Holding On and Letting Go
The mere whisper of their names is painful--Polly Klaas, Danielle van Dam, Elizabeth Smart, Shanta Johnson--for they represent a parent’s unspeakable heartache and a nation’s vicarious nightmare. They are the little girls, and girls are most at risk for such mayhem. Some eventually are found dead; others simply disappear. We read their stories, hear the soundbites and wonder: What really happened to these lost girls? How on Earth do their families survive the horror? How would we bear such a tragedy in our own households? They are questions to which we seldom find answers, turning back ultimately, gratefully, to our happier-by-comparison lives.
Alice Sebold, however, boldly steps into that unimaginable territory in her first novel, “The Lovely Bones.” Sebold’s guide on the journey is 14-year-old Susie Salmon--”like the fish”--who tells us she was murdered in 1973, “before kids of all races and genders started appearing on milk cartons ... back when people believed things like that didn’t happen.”
Susie narrates from her own personal heaven, an in-between place where “life is a perpetual yesterday,” where she gets a sax-playing Vietnamese roommate and where her no-nonsense intake counselor, Franny, eases Susie’s self-doubts with a tart “Don’t mull it over. It does no good. You’re dead and you have to accept it.”
Yet acceptance is exactly what Susie cannot find, and it is that tension that Sebold, a resident of Long Beach and a graduate of UC Irvine’s writing program, so marvelously weaves throughout the novel. Susie relives, in chilling detail, her encounter with her killer and follows his movements after her murder. She longs for Ray Singh, a boy who had a crush on her and with whom she shared an almost-kiss. She lingers at school with her classmates, especially Ruth Connors, a girl she barely knew in life who happened to be standing in her path when her “soul shrieked past Earth.” But most of all, Susie hovers heavily over the lives of her family, anxiously watching her father become obsessed with finding her killer, her mother’s slow withdrawal from her family and marriage, her younger sister’s desperate attempts at toughness, her baby brother’s lonely confusion.
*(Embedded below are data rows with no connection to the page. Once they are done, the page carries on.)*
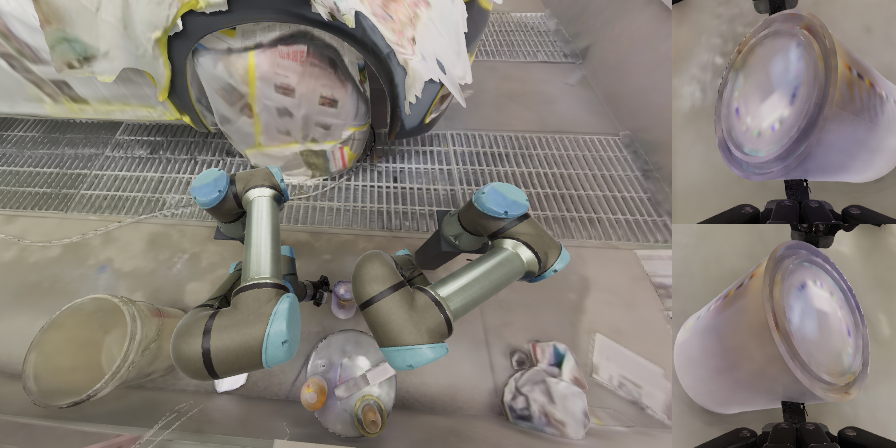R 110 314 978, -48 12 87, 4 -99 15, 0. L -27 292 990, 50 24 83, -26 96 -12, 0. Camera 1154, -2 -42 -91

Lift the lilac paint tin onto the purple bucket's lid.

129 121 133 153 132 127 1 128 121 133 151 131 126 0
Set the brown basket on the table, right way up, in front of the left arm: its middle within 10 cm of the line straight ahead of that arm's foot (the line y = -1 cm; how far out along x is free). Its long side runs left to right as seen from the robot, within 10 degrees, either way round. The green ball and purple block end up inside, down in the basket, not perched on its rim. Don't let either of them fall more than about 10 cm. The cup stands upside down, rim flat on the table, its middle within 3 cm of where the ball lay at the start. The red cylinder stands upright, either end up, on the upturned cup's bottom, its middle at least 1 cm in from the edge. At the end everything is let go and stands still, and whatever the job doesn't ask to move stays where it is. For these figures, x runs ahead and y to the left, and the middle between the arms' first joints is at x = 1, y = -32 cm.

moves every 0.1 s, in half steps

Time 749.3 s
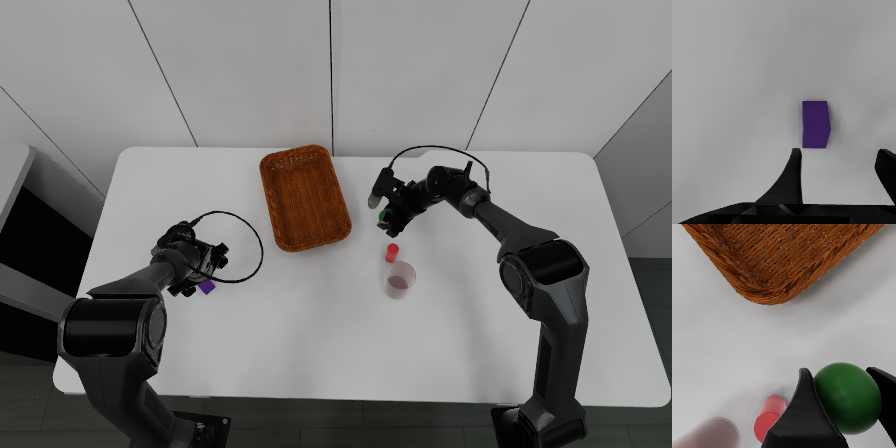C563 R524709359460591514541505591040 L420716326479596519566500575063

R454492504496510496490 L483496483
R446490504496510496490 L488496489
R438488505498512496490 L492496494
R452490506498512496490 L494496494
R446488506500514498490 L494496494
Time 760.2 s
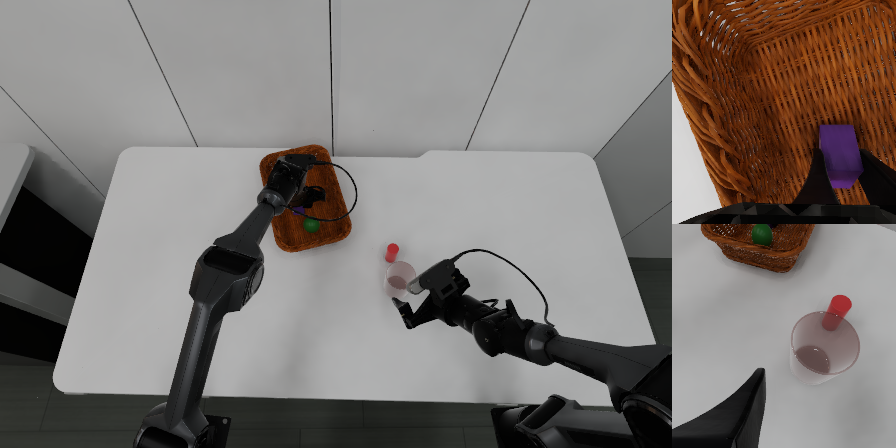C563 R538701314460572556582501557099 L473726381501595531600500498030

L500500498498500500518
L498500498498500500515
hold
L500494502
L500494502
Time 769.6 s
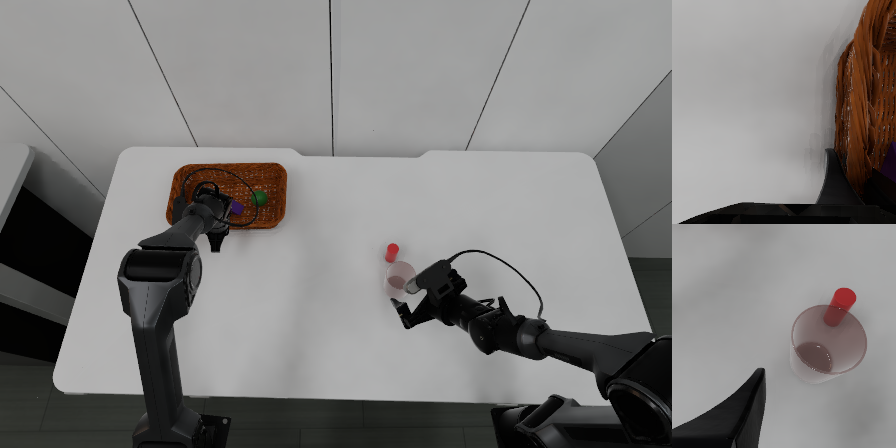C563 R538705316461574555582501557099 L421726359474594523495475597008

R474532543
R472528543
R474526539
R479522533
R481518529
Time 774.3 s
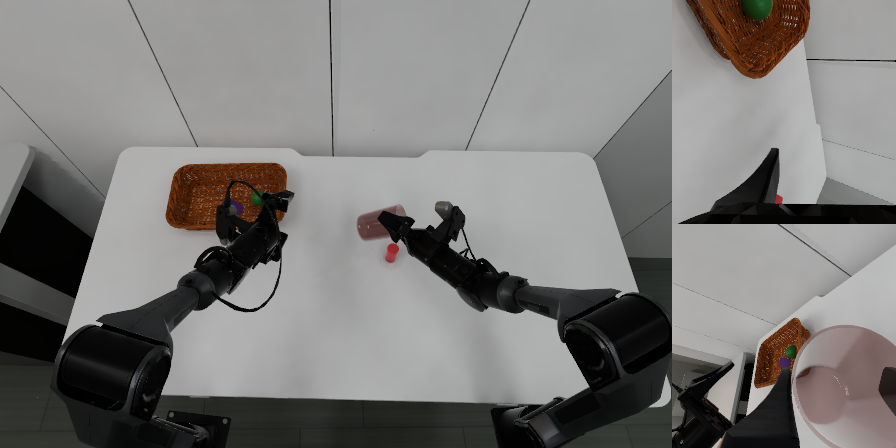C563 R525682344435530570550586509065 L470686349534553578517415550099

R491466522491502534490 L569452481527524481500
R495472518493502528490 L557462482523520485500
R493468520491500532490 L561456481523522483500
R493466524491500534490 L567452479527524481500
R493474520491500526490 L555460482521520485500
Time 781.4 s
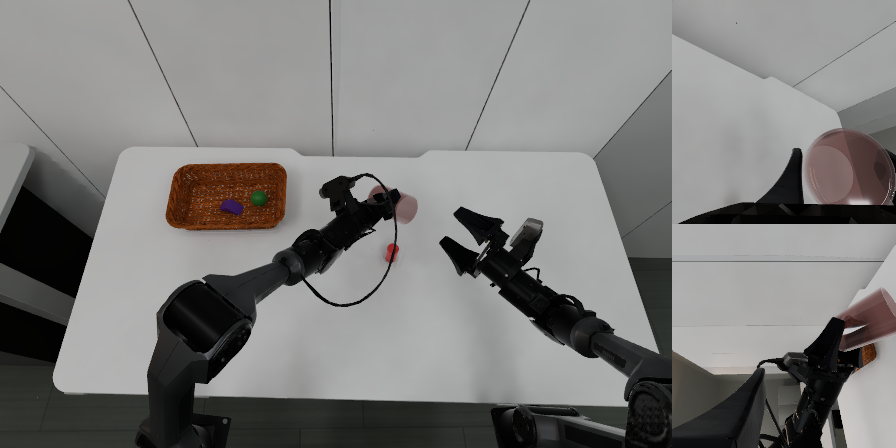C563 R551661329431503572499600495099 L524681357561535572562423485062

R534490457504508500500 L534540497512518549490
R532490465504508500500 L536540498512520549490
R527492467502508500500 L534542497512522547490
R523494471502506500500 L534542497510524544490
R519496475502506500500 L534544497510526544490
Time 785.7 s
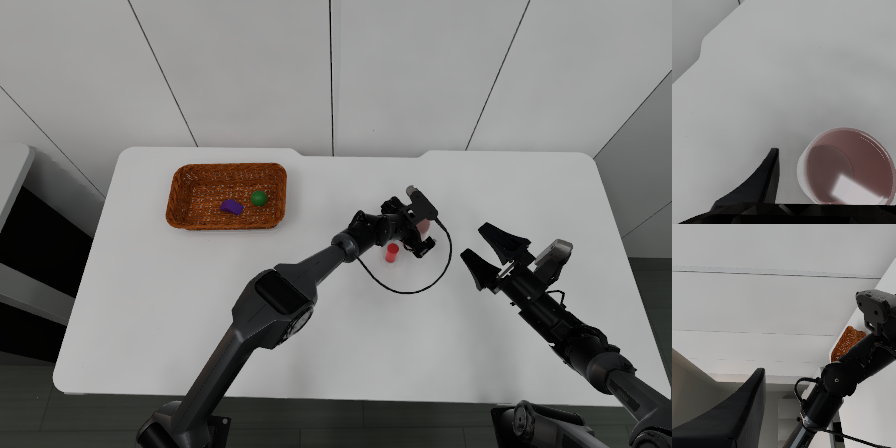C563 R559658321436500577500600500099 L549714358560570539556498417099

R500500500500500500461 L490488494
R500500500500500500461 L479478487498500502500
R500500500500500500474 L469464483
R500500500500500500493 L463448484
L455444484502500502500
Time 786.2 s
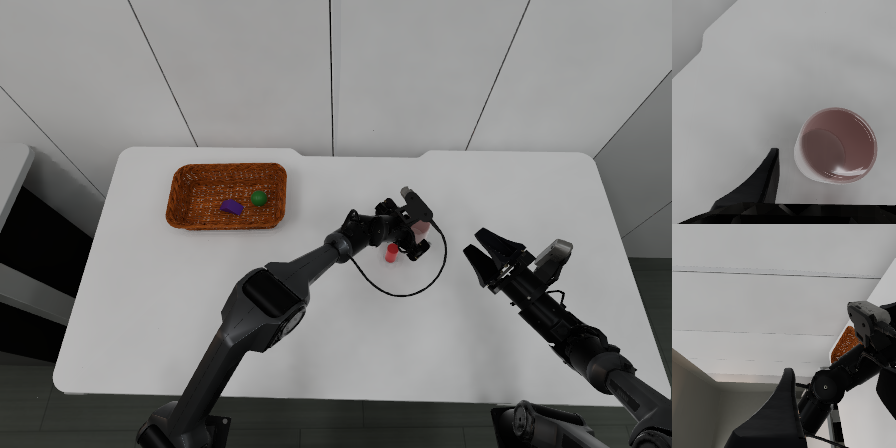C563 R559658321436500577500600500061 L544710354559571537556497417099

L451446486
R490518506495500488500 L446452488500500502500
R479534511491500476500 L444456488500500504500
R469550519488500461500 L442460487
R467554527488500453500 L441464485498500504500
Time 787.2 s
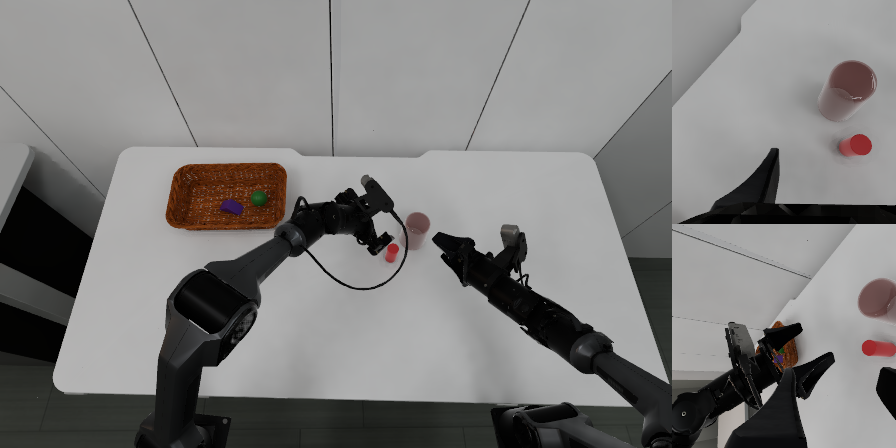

At times Susie’s yearning for the living is so visceral, so acute, that she tries to reach out to them and succeeds: casting her image into a pile of broken glass, communicating with her brother, making a life-changing appearance to Ruth and Ray. At other times, she is a cosmic witness to their pain and anguish, trapped in her inability to be neither on Earth nor in heaven as surely as the ships are trapped in her father’s glass bottles or her beloved penguin is imprisoned in its perfect snow globe world.
Susie’s poignant observations of the living and the chronicle of her own afterlife make “The Lovely Bones” a strange and beautiful amalgam of novelistic styles. At times, when Susie recounts the actions of her killer, the novel reads like a thriller, sweeping us along as we see the killer’s dreams, feel his overwhelming longings to kill again, experience her father and sister’s obsession with linking him to the crime. Yet at other times it is a shattering family drama, the tale of four survivors broken by unspeakable horror who learn to knit their grief and anger into new connections, “sometimes tenuous, sometimes made at great cost, but often magnificent.” And, yet again, it is an oddly affecting coming-of-age novel, the story of a girl who travels from the land of the living, through the in-between space of her personal heaven, to a “wide wide Heaven” where she can finally let go, “hold the world without me in it.”
Indeed, letting go is a leitmotif of “The Lovely Bones,” one that Sebold evokes with a sly inventiveness and lyrical power that are deeply moving and ultimately redemptive. With a well-balanced mix of heavenly humor, Earthbound suspense and keen observation of both sides of Susie’s in-between, Sebold teaches us much about living and dying, holding on and letting go, as messy and imperfect and beautiful as the processes can be--and has created a novel that is painfully fine and accomplished, one which readers will have their own difficulties relinquishing, long after the last page is turned.